Shaping and Prompting
Shaping
- Shaping is the process of differentially reinforcing successive approximations to a target behavior.
- Only reinforce responses that approximate the target behavior.
- Other responses are placed on extinction.
Characteristics of a Good Shaper
- Always have the end goal in mind.
- Keep the terminal criteria or the terminal goal in the forefront.
- Have heightened attention to the learner's responses and to their own responses.
- Change behavior (prompting, feedback) in response to the learner's behavior.
- Be consistent yet flexible.
- Fade prompts quickly but systematically.
- Turn reinforcement on and off based on learner responses.
- Be very black and white in terms of accepting an approximation or understanding the quality of a learner's response.
- Know from trial to trial which response is better.
- Know when to go back a step.
- Apply the principles of differential reinforcement astutely.
- Be focused.
- Be able to loosen contingencies when the learner is ready.
Why Use Shaping?
- To promote learning.
- Learning is defined as a change in behavior that endures or lasts over time.
Reinforcement and Differential Reinforcement
- Differential reinforcement is the key feature of shaping.
- Systematically and purposely reinforce some responses but not other responses.
- Change the magnitude of your reinforcement.
- More or better quality reinforcers for good, closest approximation to the desired response, or for the most independent responses.
- Lesser or lower quality reinforcers for responses that are not close approximation or they're less independent responses.
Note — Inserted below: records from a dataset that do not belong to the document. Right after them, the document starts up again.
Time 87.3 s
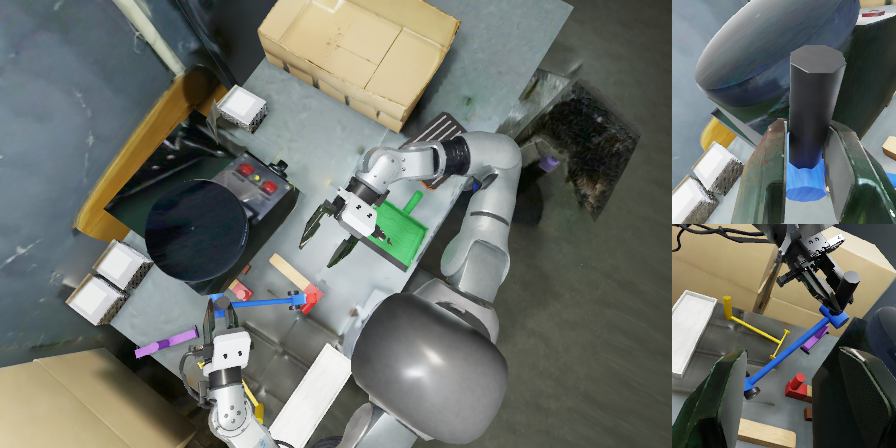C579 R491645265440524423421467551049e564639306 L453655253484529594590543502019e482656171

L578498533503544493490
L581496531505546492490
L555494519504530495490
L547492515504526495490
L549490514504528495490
- Extinction will be used with differential reinforcement; you will no longer reinforce those responses that were previously reinforced.
Examples of Differential Reinforcement
- Teaching a student how to say "juice."
- Initially, reinforcing "juh," then reinforcing "jus" (closer approximation), and no longer reinforcing "juh."
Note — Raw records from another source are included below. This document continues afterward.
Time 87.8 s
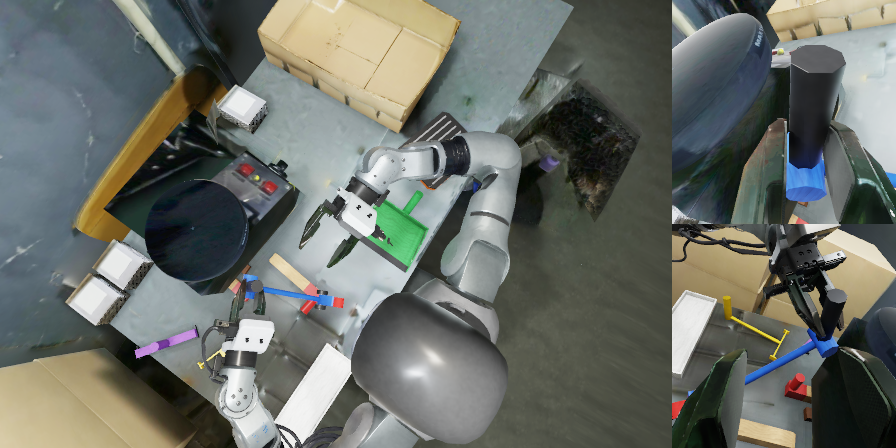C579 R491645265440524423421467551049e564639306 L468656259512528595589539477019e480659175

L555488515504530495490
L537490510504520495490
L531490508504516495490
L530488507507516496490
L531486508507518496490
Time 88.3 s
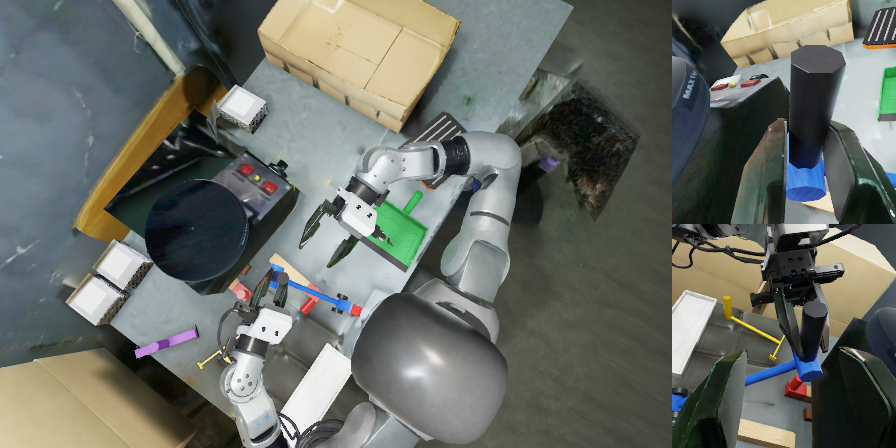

- Initially, reinforcing "oh," then reinforcing "joo," and no longer reinforcing "oh."
- Initially, reinforcing "j," then reinforcing "juice," and only giving juice when they say "juice."
- Everyday example: handwriting.
- Learning to write smaller and within the lines due to praise and feedback.
- Initially, large letters, not equal distance, then over time, smaller, better penmanship within smaller lines due to feedback.
Prompting
- Prompting helps shaping.
- Types of prompts: verbal, visual, gesture, model, physical, positional.
- Prompts are supplementary antecedent stimuli that, when presented with the discriminative stimulus, increase the future probability of a response.
- A prompt is anything you do to help the learner perform the correct response.
Goal of Prompting
- Shift responding or transfer stimulus control from the supplementary antecedent stimulus (prompt) to the natural discriminative stimulus (direction).
- Example:
- Natural discriminative stimulus (direction): "stand up."
- Supplementary stimulus (prompt): manual guidance.
- Response: learner stands up.
- Reinforcement: token, high five, verbal praise.
Ways to Teach with Prompts
- Most to least prompting (airless learning).
- Often used with new learners and learners developing new skills.
- Least to most prompting.
- Provides the learner with the opportunity to respond with the least amount of prompting necessary.
- Use the least intrusive prompt that is most likely to work.
Prompt Hierarchy
- Most intrusive prompts at the bottom, fading to least intrusive at the top.
- Goal is to fade to the natural cue or discriminative stimulus.
- Verbal prompts are considered by some as the most intrusive because they are often the difficult type of prompts to fade for the learner.
Errorless Teaching
- Identify a controlling prompt that closely matches the natural discriminative stimulus.
- Fade prompts quickly and systematically.
- Differentially reinforce correct prompts.
- Conduct probes very early in the fading process to assess performance and reduce the number of fading levels.
Why is Errorless Teaching Important?
- Errors can impede acquisition, generalization, and maintenance.
- Errors can lead to disruptive and emotional responses.
- Errors can decrease the amount of available time and instruction.
- Errors increase the likelihood of further errors.
When is Errorless Teaching Applicable?
- Individuals learning responses early in the learning process.
- When errors might be chained into the responses.
- If an individual has a history of failure with more traditional trial and error procedures.
- If an individual has a low tolerance for error correction.
- For those who exhibit problem behavior when reinforcement is too lean or too thin.
Prompt Fading
- Goal with prompting is to always fade and remove them so the learner is responding correctly without any assistance and responding independently.
- Prompt fading is an art form.
- Don't fade the prompts too quickly or you will lose learner responding.
- Fade prompts by using less and less assistance over subsequent learning opportunities.
Review
- Shaping is the process of differentially reinforcing successive approximations to a target behavior.
- Key features of shaping: reinforcement, differential reinforcement, and extinction.
- Extinction is the process of no longer providing reinforcement for a target response.
- A prompt is anything you do to help the learner respond correctly.
- Prompts should always be faded gradually by providing less and less assistance over learning opportunities.
- When fading prompts, differentially reinforce responses that require less and less assistance.